In a gist, this is what we learned today (and it’s a lot of acronyms):
– SSIS, ETL
– SSAS
– Cubes, Data Warehouse
– Data Mining
– MDX and DMX (on a very very high level)
It was a lot of details and demos jammed in one day, but I won’t have it any other way, and overall the session was just great! Loved it!
Here are some bits and pieces of information / tips / useful sites / resources (probably mostly for my benefit, so I remember. But if you find it useful, then all the better):
- 65% of data warehousing projects fail, and one of the reasons for this is lack of communication. Business users want something, but devs deliver something else.
- Waterfall model for DW projects – hard to react. Agile is better – and Brian recommends 1 month iterations (ie complete deliverable cycle per month)
- Why data warehouse? Consolidate data, aggregates, reporting, analytics, archived data (ex if you need to keep data for years and years)

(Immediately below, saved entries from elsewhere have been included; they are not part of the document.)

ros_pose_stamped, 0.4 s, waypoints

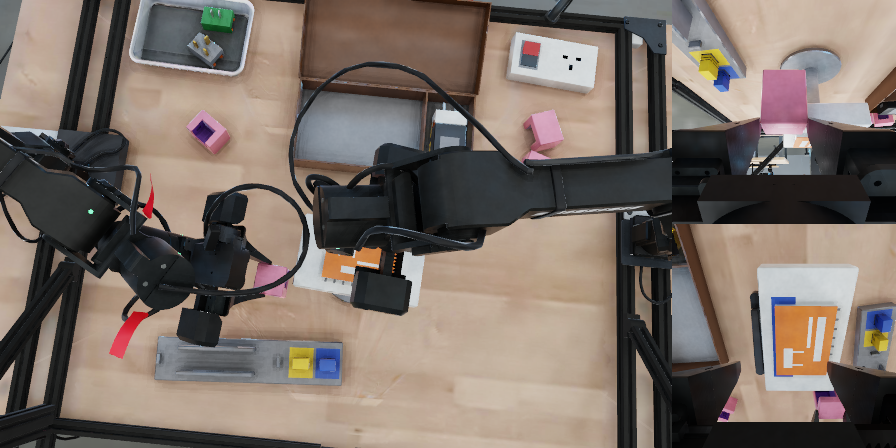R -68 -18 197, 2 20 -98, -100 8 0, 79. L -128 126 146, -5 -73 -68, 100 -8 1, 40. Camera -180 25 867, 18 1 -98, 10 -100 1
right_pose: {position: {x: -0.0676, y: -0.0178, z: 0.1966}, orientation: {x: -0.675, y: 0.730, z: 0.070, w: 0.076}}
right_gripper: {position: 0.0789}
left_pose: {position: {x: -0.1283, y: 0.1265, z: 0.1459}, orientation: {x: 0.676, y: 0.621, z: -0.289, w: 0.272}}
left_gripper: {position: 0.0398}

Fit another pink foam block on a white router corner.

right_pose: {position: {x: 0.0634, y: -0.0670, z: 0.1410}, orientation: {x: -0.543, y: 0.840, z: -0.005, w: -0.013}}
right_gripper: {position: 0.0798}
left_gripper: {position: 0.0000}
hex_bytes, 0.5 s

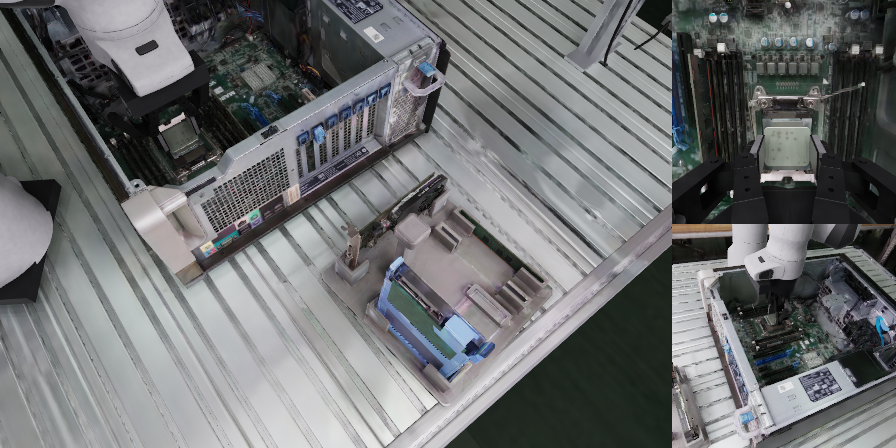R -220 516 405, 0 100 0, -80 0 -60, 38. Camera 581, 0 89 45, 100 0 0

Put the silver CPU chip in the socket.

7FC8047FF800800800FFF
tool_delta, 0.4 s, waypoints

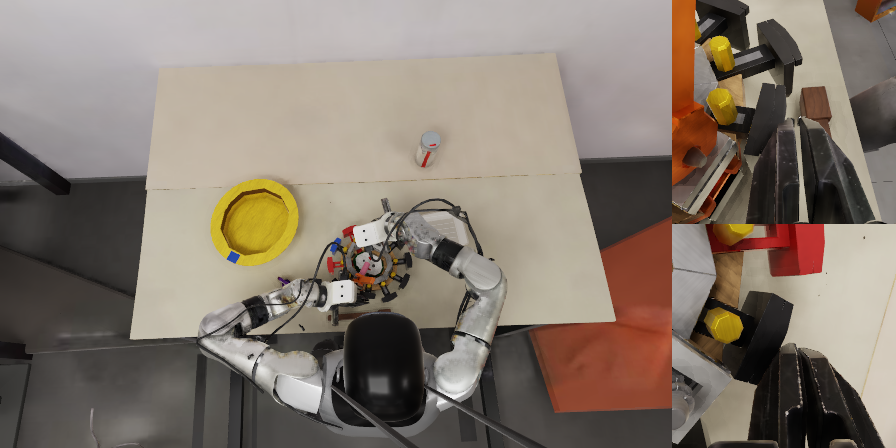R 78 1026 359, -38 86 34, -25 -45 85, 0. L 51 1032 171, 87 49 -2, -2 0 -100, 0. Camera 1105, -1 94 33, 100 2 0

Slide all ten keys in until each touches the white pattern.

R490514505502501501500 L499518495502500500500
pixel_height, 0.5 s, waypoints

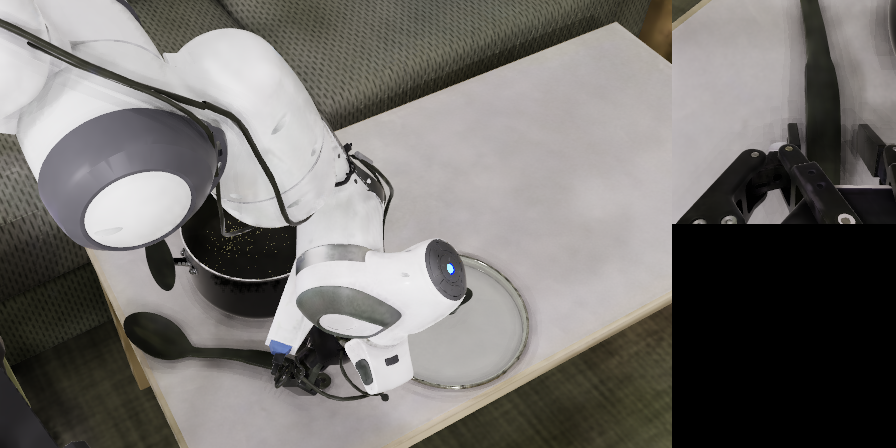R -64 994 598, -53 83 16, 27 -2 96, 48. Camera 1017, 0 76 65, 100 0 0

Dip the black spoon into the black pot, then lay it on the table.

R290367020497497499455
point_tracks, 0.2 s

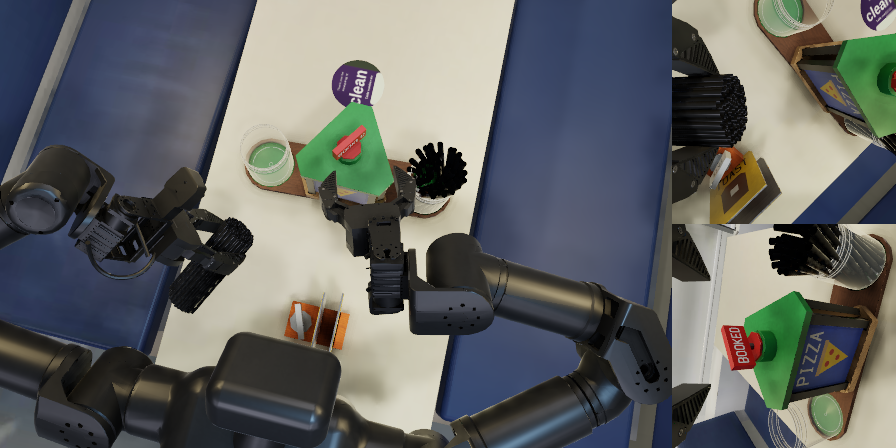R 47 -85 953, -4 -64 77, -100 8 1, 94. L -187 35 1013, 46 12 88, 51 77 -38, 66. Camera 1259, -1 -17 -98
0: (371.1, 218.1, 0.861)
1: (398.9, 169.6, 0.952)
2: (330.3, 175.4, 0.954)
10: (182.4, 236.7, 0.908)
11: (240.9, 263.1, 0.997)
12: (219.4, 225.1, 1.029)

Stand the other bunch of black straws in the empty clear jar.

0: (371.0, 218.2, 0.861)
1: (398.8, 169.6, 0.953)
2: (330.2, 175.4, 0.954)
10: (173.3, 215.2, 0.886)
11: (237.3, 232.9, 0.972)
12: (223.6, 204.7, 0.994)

- Business Key = Alternate Key = PK from source
- Surrogate Keys – insulates data warehouse from source changes
- In one of Pragmatic Works’ projects, they lowered SSIS loading time from 4.5 hours to 3 mins – all about choosing “better” way. In SSIS most components are in memory and are synchronous.
- Most SSIS components are synchronous – good for performance
- Some are asynchronous and partially blocking, not so good – for example UNION ALL and MERGE – slight overhead
- Some are asynchronous and fully blocking – not good at all – for example sort or aggregate transforms – but sometimes there are reasons to use these
- In BIDS, devenv.exe -NOSPLASH to prevent splash screen
- In SSIS – Protection Levels for Packages – EncryptSensitiveWithUserKey generally a bad idea because it associates the package with your profile; if you transfer package, might say package is corrupt. Best to Encrypt All With Password; ServerStorage relies on msdb
- Different types of dimensions
- Type 0 – Changing Attribute – updates; no history kept
- Type 1 – Fixed Attribute – cannot change under any circumstance; ignores change
- Type 2 – helps track changes; biggest disadvantage is additional storage; it creates a new record per update
- Good practice – smaller packages; easier to change and maintain
- Slowly Changing Dimension Wizard (SCD) – data types need to be lined up, need to be very careful; easy to break; also when you need to customize later on and relaunch the wizard, previous customizations will be dropped. You should keep documentation on how to recreate your customizations
- Another problem with SCD – similar to a cursor, goes through row by row; alternative way is to create staging table first. Use T-SQL for what it’s good at, SSIS for what it’s good at. If you can do sorts in T-SQL, do the sorts in T-SQL
- Inferred members – data that not in source, but is in Fact; for example, if it takes 2 weeks to add a salesperson in HR, but salesperson already has sales from Day 1
- Better load – “Fast Load”; also configure “Maximum Insert Commit Size”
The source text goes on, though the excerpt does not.